Your ability to trust the results from your data largely depends on the quality of the data. It’s garbage-in, garbage-out! In this tutorial, I will demonstrate to you how to do data cleaning in SPSS, from removing irrelevant cases, to converting data types, detecting and removing duplicates, fixing structural issues like typos, generating value sets from text variables, fixing outliers and dealing with missing values.
You probably have heard the term garbage in garbage out. Well, that’s the truth about working with data.
If you use garbage data, you get garbage results. And no one wants to make decisions based on trashy data.
This is why data cleaning is an extremely important step in data analytics.
Data quality issues are very common in data that has been collected through surveys, or imported from other formats for example databases or Microsoft Excel worksheets.
In this video, I will point you to data quality issues you need to look out for, and how you can fix them using SPSS.

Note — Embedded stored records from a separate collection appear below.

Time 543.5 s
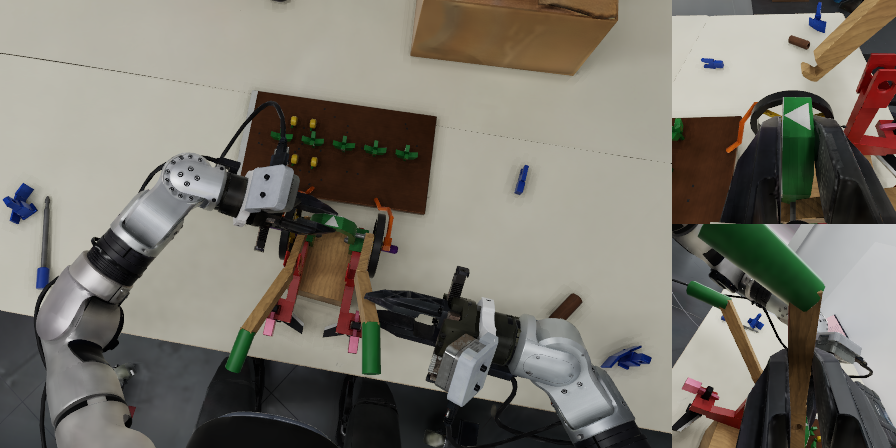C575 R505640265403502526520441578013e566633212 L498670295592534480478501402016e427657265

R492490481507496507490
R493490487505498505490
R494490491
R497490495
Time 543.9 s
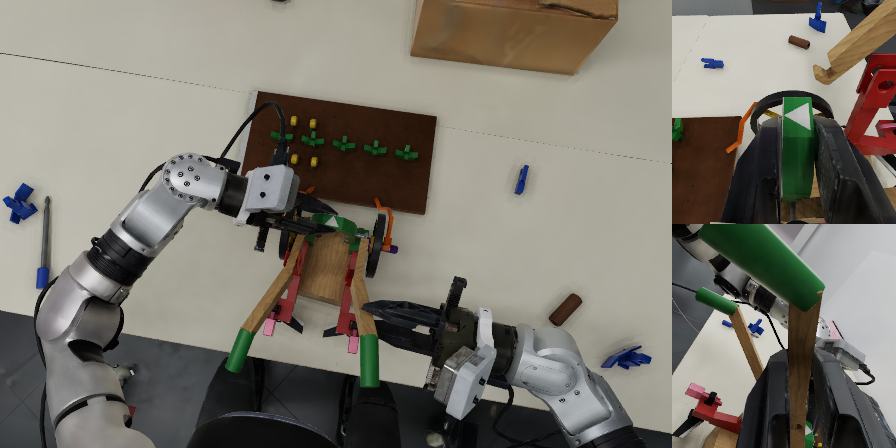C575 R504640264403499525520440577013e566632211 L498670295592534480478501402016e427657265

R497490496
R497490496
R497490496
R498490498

First, what is data cleaning?
Well, data cleaning is the process of preparing data for analysis by removing or modifying data that is incorrect, incomplete, irrelevant, duplicated, or improperly formatted.
With that definition, you should have an idea already about what is involved in data cleaning.
That’s what I am going to be showing you in this video
Starting with data quality issue number 1: Irrelevant data
Data can be irrelevant if it is not of interest to the analysis you are trying to do.
So this could be either irrelevant variables or irrelevant cases.
I have here this data from a fictitious survey I conducted using a data collection platform called KoBo Toolbox.
Already you can see that we have variables that were automatically generated by the platform for example the start and end time of the interview here.
If you scroll to the end
You will also notice that w have more of these for example the id, uuid, submission time, validation status and so on
Dealing with irrelevant variables is simple. Just delete them
I will scroll to the beginning
Right-click on the variable name
And select clear
Lets do the same with the end time variable as well
We can also delete multiple variables at the same time
Let’s select from @iD to @tags
There are several was you can do that.
But the easiest and most consistent way is to click the first variable which in this case is @ID
The press the control key on the keyboard and hold it
While the control key is still pressed, go ahead and click all the other columns
And select clear
I left the index variable deliberately because we may need it to uniquely identify each case in the data set
While we are talking about irrelevant data, let’s look at how we may remove irrelevant cases
Let’s suppose that we are only interested in analyzing data for those who completed tertiary education
There are multiple ways to do this, but the easiest is to simply sort the data by the said variable, and delete the rest of the cases that are not of interest to your analysis.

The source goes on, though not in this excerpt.